Reaction to Horkheimer and Adorno
Transcript of Reaction to Horkheimer and Adorno
PM Fiction ADMBurns 20 February 1994Response to Horkheimer/Adorno
These people are paranoid. Digging deep into the notion of Donald Duck as analog
to the proletariat is a fundamentally paranoid way of looking at these things.
Mickey Rooney does not neccesarily mean the end of art, the death of the
individual. Betty Boop is neither more nor less culturally significant than any of
Disney’s characters. The idea that popular culture will kill high art is alarmist and
arrogant. Jazz is a freedom, not a slavery, and it does not pollute “higher” forms of
music. Hierarchies in general, I think, are paranoid, since they give the low end
reason to suspect a loss of control, and give the higher end a reason to suspect
revolution. Adorno and Horkheimer are no exception to this. They, as critics of
high art, are naturally fearful of a lower art that is more difficult to critique.
Contrary to what they suggest, lower art forms are not plots executed by masters;
they are means of empowerment for those who are traditionally robbed of a culture
of their own. Adorno, as a Marxist, is too quick to see the persecution of the proles
in all the texts he reads. Were he a little more relaxed, a little more open-minded,
he might enjoy the comedy of Donald Duck, rather than look for dialectics.

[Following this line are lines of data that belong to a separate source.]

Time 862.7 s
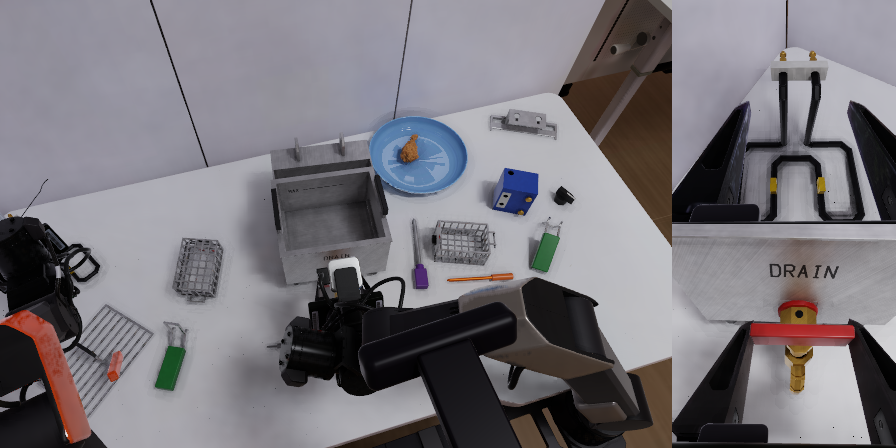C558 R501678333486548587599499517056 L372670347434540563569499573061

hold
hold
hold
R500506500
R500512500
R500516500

The ills of technology, according to Adorno and Horkheimer, are related to the
commodification of culture. The culture industry, they argue, reproduces flat
copies of art already achieved, or it modifies the art with some kitsch variation such
as jazz. This collapses the aesthetic sensibility of millions into a single,
unquestioning taste for whatever the industry puts forward. Such a sweeping idea,
put in the form of this sytem, is also paranoid. The masters are not in complete
control of either art or the masses.
Adorno and Horkheimer believe the culture industry can take away indiviudual
identity. “The public is catered for with a hierarchical range of mass-produced
products of varying quality, thus advancing the rule of complete quantification.
Everybody must behave (as if spontaneously) in accordance with his previously
determined and indexed level, and choose the category of mass product turned out
for his type” (123) The pair fails to realize that no one is holding a gun to the head
of the consumer. To the contrary, manufacturers provide a wide array of choices,
perhaps marketed to certain tastes, but certainly not bland or without variation.
Their argument that “mechanically differentiated products prove to be all alike in
the end,” whether an types of automibiles or movies does not work. Too many
choices, made available by too many companies, as a practical matter, eliminate the
possibility. Products differ beyond their marketing campaigs. Certain cars run
better, certain movies offer more enjoyment.